Title: Mathematics for Economics
Instructors: Matteo Brachetta, Alessia Cafferata, Mauro Rosestolato, Maria-Laura Torrente
Credits (CFU): 4 CFU
Lectures: 32 hours (8 hours for each module)
Homework: 64 hours
Period Taught: November 2024 – January 2025
Course Description and objectives
This course is the part of the Mathematics for Economics sequence for the PhD program in Economics and Quantitative Methods.
The course is divided in four modules.
The first module (Maria-Laura Torrente) aims to provide the student with the knowledge of advanced mathematical methods to successfully deal with economic models from a quantitative viewpoint. More specifically, the course will introduce the student to both the unconstrained and the constrained optimization of functions of several variables.
The second module (Matteo Brachetta) aims to study some applications of optimization techniques to problems in Finance, with a special focus to portfolio theory. After a brief review of random variables and utility functions, static maximization of expected utility is investigated. In particular, this part covers asset allocation problems with concave utility functions. Depending on the background of the students, some numerical experiments might be explored.

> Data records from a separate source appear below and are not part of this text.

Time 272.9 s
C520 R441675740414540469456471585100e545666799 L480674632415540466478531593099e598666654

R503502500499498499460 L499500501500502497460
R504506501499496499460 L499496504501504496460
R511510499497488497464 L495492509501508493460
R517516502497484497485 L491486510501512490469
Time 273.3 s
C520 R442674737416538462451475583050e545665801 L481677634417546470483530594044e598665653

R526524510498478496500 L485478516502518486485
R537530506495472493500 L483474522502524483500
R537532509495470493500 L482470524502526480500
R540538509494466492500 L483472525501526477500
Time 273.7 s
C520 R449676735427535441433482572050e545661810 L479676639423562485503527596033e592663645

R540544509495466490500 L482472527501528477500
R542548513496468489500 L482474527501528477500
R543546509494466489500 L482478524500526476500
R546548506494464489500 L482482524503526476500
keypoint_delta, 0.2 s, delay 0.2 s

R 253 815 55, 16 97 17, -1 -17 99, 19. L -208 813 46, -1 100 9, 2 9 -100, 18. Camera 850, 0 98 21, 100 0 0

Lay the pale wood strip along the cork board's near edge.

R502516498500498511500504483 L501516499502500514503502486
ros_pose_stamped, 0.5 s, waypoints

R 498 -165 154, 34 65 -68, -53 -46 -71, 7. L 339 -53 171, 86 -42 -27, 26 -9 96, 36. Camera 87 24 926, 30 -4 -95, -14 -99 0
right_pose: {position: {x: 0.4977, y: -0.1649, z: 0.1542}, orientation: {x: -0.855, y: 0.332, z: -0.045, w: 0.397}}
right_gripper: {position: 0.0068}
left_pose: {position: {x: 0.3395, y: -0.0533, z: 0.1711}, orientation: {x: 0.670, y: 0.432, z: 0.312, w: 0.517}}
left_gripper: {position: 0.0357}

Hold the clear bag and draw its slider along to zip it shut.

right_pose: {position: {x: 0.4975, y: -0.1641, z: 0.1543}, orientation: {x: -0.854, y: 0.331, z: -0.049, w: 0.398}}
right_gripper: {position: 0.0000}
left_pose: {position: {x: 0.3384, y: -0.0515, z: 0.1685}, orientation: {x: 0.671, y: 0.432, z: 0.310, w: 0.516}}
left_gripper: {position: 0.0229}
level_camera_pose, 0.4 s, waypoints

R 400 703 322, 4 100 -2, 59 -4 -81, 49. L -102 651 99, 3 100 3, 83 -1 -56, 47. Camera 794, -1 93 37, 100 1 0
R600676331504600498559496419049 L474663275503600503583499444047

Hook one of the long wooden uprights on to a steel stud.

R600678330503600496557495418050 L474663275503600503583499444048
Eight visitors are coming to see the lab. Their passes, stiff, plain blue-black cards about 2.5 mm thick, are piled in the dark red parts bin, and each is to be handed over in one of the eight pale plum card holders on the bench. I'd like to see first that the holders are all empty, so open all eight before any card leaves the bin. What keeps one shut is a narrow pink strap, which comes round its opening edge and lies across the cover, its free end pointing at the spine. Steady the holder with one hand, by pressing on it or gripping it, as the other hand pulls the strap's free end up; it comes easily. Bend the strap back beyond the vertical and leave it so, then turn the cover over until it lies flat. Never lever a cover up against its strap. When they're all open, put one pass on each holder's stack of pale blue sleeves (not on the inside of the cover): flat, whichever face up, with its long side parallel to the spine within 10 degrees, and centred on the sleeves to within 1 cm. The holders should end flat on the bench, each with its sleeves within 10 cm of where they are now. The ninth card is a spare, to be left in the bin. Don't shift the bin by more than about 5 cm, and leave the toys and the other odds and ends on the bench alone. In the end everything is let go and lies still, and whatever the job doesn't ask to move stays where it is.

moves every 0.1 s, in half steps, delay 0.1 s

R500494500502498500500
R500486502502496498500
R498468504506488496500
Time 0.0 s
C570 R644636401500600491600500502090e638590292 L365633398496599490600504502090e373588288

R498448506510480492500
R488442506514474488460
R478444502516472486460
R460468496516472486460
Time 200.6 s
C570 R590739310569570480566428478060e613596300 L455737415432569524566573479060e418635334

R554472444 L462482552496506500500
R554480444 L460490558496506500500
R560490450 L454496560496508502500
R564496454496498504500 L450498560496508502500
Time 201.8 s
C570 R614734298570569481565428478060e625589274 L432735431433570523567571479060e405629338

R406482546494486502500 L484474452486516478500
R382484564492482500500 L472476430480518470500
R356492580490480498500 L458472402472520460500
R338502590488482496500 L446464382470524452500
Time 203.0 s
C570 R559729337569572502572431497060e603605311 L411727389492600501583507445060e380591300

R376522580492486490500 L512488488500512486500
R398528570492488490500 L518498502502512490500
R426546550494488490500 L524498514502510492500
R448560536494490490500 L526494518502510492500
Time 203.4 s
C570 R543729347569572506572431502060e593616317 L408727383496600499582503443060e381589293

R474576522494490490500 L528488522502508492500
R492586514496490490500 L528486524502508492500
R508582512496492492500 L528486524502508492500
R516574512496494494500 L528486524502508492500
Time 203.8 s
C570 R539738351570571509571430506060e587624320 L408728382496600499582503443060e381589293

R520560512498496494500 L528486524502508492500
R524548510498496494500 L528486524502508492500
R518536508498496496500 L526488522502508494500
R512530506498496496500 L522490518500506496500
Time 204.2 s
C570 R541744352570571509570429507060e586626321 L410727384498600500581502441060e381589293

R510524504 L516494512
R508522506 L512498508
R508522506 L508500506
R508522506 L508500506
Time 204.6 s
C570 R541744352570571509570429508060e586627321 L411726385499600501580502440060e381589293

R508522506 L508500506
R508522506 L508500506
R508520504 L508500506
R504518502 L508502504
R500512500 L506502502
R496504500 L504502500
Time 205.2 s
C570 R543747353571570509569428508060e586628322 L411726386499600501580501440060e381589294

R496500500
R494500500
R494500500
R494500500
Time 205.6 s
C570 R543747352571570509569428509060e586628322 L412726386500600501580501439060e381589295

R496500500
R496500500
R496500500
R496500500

The third module (Alessia Cafferata) aims to provide the basic knowledge to model different economic problems under the formalism of dynamical systems in one and two dimensions in discrete time. After a brief review of linear and nonlinear difference equations and the introduction of deterministic chaos, different kinds of maps and local bifurcations will be investigated. Students are expected to learn the basic discrete-time formulation of dynamic models for the study of economic and social systems and to learn an autonomous approach to the problems related to the analysis of systems that evolve over time. Some economic applications of dynamic models will be explored.
The fourth module (Mauro Rosestolato) aims to give the student a taste of optimal control theory in continuous time via dynamic programming. After some motivating examples, the general optimal control problem is introduced. Bellman's principle of optimality, the Hamilton-Jacobi-Bellman equation, and their combined use to find an optimal control strategy will be presented and applied to simple cases.
Prerequisites
It is expected that students have prior knowledge of calculus and optimization in one variable and basic notions of linear algebra.
Course Materials
Lecture slides will generally contain all the material students are expected to learn.
In turn, the lectures will often refer to and closely follow the relevant chapters in:
- Simon, C., Blume, L.: Mathematics for Economists (1994), Norton and Company
- Peccati, L., D'Amico, M., Cigola, M. : Maths for Social Sciences (2018), Springer
- Knut Sydsaeter, Peter Hammond, Atle Seierstad, Arne Strom, "Further mathematics for Economic Analysis" (2nd edition), Pearson
- Bischi, G.I., Lamantia, F., Radi, D.: Lectures Notes on Dynamical Systems in Economics and Finance (2014), available online.
Assessment
Students will be assessed in the final exam, which will consist of questions on the the theoretical and modeling features treated in the course as well as exercises.